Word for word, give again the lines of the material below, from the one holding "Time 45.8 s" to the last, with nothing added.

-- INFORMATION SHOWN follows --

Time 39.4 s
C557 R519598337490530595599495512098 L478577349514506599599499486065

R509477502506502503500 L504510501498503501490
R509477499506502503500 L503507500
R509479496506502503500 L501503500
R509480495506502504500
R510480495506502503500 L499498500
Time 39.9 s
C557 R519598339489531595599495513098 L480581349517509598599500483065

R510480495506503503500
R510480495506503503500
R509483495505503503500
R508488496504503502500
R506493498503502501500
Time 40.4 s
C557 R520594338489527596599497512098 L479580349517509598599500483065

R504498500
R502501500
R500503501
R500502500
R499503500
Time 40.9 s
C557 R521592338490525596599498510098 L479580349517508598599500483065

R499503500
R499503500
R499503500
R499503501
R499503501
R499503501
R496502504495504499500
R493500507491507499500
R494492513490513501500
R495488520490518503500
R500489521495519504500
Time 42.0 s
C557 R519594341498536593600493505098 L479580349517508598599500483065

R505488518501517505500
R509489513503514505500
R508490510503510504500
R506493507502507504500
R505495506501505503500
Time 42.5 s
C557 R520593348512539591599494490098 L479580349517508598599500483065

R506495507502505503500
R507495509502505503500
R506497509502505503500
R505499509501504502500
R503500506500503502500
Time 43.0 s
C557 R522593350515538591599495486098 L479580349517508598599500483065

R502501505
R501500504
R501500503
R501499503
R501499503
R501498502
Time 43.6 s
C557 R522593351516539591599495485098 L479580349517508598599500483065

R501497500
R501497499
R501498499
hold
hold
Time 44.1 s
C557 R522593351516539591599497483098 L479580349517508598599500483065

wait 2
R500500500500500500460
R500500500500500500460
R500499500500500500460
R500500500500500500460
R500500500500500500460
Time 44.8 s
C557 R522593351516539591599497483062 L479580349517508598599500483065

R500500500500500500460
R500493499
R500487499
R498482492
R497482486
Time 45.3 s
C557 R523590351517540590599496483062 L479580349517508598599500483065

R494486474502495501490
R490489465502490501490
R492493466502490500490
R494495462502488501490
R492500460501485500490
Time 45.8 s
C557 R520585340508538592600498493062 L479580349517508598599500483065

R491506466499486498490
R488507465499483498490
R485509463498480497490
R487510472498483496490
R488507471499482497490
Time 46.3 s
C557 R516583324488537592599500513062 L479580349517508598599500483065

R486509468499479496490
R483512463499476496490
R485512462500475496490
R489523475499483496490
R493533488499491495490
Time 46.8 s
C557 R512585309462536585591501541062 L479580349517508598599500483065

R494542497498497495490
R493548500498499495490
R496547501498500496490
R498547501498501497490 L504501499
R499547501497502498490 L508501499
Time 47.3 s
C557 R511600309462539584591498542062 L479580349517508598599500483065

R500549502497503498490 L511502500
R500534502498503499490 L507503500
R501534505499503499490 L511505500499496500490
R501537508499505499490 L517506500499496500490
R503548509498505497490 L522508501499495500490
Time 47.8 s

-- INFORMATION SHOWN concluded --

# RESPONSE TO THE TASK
Time 45.8 s
C557 R520585340508538592600498493062 L479580349517508598599500483065

R491506466499486498490
R488507465499483498490
R485509463498480497490
R487510472498483496490
R488507471499482497490
Time 46.3 s
C557 R516583324488537592599500513062 L479580349517508598599500483065

R486509468499479496490
R483512463499476496490
R485512462500475496490
R489523475499483496490
R493533488499491495490
Time 46.8 s
C557 R512585309462536585591501541062 L479580349517508598599500483065

R494542497498497495490
R493548500498499495490
R496547501498500496490
R498547501498501497490 L504501499
R499547501497502498490 L508501499
Time 47.3 s
C557 R511600309462539584591498542062 L479580349517508598599500483065

R500549502497503498490 L511502500
R500534502498503499490 L507503500
R501534505499503499490 L511505500499496500490
R501537508499505499490 L517506500499496500490
R503548509498505497490 L522508501499495500490
Time 47.8 s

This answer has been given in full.